First Winter Kittiwake

Bird wise there wasn't much going on other than a few black-legged kittiwakes that made for the back of the ship, in search of any scraps in the wake. There was a good mix of both adult and first winter birds, a colleague suggested that first winter birds, with their strong black 'W' on the upper wing were a much better looking bird than the adult birds, but I wasn't convinced. I really like the neat black wing tip, pale grey upperwing and mantle, and grey nape of the adult birds.

Adult Winter Kittiwake

Other birds included the occasional great black-backed and herring gulls, and a few northern gannets. The weather was actually quite pleasant and surprisingly mild for the time of year, but in the distance a few storm clouds were gathering.

Great Black-backed Gull

The first storm passed by the back of the ship, and other than a slight increase in the sea state and a light shower we escaped. A good feature of this ship is an under cover section at the stern, which means that even in bad weather you could stay out and sea watch.

First Storm Passing the back of the Ship

The next storm was heading straight for us, forcing several northern gannets and fulmars ahead of it as it came, but no other sea birds, which was a shame.

Northern Gannet

This second storm was fierce, and the driving rain and strong winds made viewing very difficult. We persevered for a while but with very little visible we decided to have a short break.

Second Storm in full Swing

As we continued south the sea state calmed and the sun came out, just for a while before it set, but as we approached Spain, in the dark, it began to pour with rain, and did it rain. Unlike the Pride of Bilbao, it only takes two hours to turn this ship around, and therefore we were not allowed to disembark. When we asked why, we were told that there was no where to go, and when we looked out we could see that the ship had docked in the new part of the port, and there really wasn't anywhere to go in two hours and it was pouring with rain anyway.

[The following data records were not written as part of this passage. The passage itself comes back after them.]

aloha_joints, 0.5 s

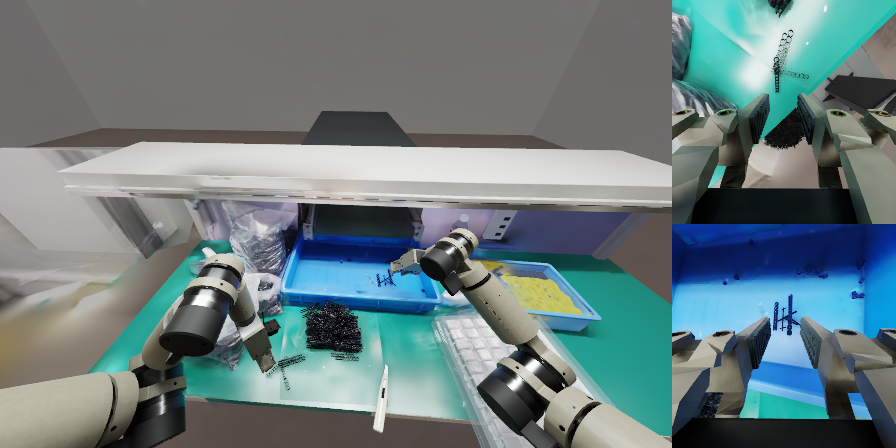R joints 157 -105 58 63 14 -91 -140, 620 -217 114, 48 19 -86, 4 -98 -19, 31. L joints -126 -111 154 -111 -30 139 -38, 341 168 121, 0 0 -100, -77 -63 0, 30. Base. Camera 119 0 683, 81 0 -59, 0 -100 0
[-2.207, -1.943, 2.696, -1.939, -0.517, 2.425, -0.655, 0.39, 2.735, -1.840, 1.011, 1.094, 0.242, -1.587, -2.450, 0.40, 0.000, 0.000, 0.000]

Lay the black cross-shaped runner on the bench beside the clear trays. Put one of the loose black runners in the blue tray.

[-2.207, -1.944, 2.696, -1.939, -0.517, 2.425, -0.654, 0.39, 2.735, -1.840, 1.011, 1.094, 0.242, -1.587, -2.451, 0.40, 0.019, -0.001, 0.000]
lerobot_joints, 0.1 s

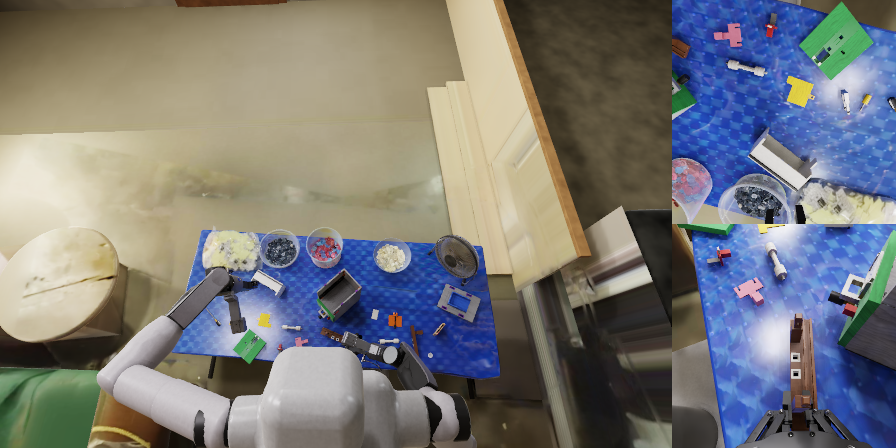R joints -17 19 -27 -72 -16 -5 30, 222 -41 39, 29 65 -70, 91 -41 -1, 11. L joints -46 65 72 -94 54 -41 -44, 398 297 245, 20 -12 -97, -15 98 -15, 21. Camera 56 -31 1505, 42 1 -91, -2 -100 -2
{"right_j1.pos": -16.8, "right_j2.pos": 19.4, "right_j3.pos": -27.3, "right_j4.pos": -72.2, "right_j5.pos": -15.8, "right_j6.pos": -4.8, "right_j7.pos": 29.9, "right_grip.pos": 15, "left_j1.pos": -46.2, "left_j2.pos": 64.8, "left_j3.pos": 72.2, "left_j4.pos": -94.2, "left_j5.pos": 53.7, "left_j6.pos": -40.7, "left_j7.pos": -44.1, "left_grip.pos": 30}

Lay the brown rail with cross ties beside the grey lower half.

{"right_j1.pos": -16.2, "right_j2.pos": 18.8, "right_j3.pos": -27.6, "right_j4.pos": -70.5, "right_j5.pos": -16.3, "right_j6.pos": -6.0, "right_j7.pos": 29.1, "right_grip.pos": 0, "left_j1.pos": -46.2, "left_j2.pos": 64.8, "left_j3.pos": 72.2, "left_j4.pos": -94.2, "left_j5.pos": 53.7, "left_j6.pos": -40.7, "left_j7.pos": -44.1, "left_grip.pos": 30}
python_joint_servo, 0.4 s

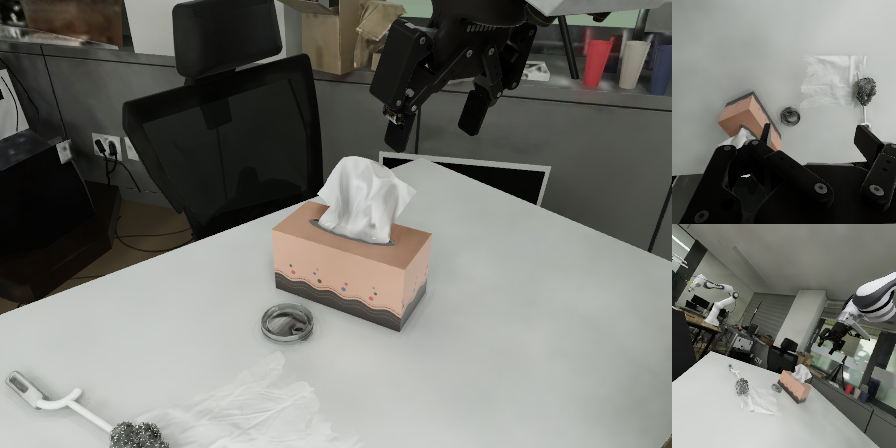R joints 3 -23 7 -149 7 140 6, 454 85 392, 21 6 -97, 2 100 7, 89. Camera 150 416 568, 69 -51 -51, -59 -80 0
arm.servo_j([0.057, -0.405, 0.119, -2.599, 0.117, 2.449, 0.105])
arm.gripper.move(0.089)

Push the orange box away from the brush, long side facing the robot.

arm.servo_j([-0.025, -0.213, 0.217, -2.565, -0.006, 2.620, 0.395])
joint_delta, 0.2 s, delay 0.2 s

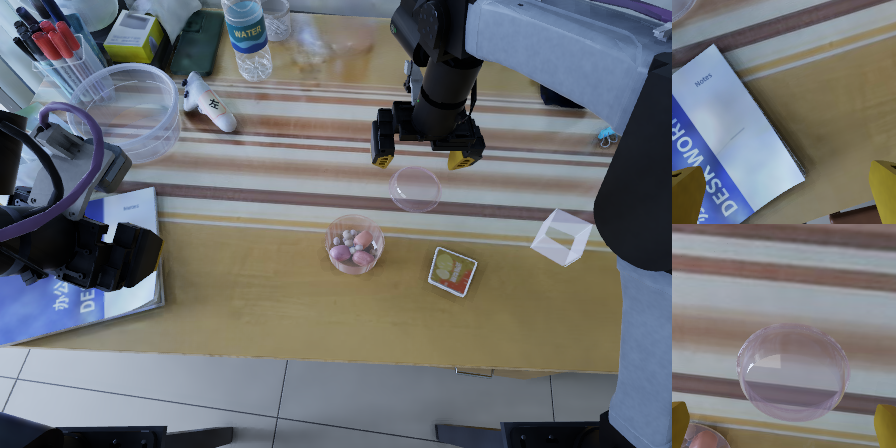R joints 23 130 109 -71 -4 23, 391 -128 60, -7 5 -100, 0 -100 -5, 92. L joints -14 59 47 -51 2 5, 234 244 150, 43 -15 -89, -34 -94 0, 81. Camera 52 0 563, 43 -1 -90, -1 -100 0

Approaching Sunset of the Southward Journey

The ship set sail in the dark, and after another stormy night we awoke to a blue sky and calm seas, not what we were expecting so we quickly got up and headed out. The ship was taking a different route to previous trips and was just off the French coast, where we had excellent views of the westernmost tip of the Brittany peninsular, Point du Raz and its stunning little light house 'La Vielle'

La Vielle, Point du Raz, Brittany

There was much fishing activity in this area also, and subsequently many more birds, including more kittiwakes, some guillemots and puffins and then some Balearic shearwaters. Initially just a few but as we moved moved north we had soon seen over 40 birds, some of which gave some excellent views.

Balearic Shearwater

This is the first time I had seen so many of this species on a trip across the bay, and presume they had been pushed in close to coast by the bad weather. Other bird species included more than a dozen Mediterranean gulls, a mixture of adult and second winter birds, which was nice, although this is a species I now see every time I go out birding at home.

Balearic Shearwater
Continuing north we were soon passing the lighthouses of St Mathieu and enjoying some spectacular scenery....

Lighthouses at St Mathieu

                          ....................before passing the marker of Grande Vinotiere, which provided the ideal place for great cormorants and shags to rest up.

Grande Vinotiere

Once away from the coast and the Channel Islands, and back in open water, we were soon seeing more cetatceans; a lone bottle-nosed dolphin rode the bow wave for a while and several more common dolphins joined in the fun. Several bonxie's (great skuas) provided some bird variety, and then it was dark again and time to retire back the cabin and pack.

So despite the variable weather, we had had an enjoyable trip, with the star bird for me being balearic shearwater. The limited number of cetaceans seen was disappointing, but I suspect that in part was due to the weather, but it may be due to cooler waters at this time of year and therefore less food, I will just have to go again to find out!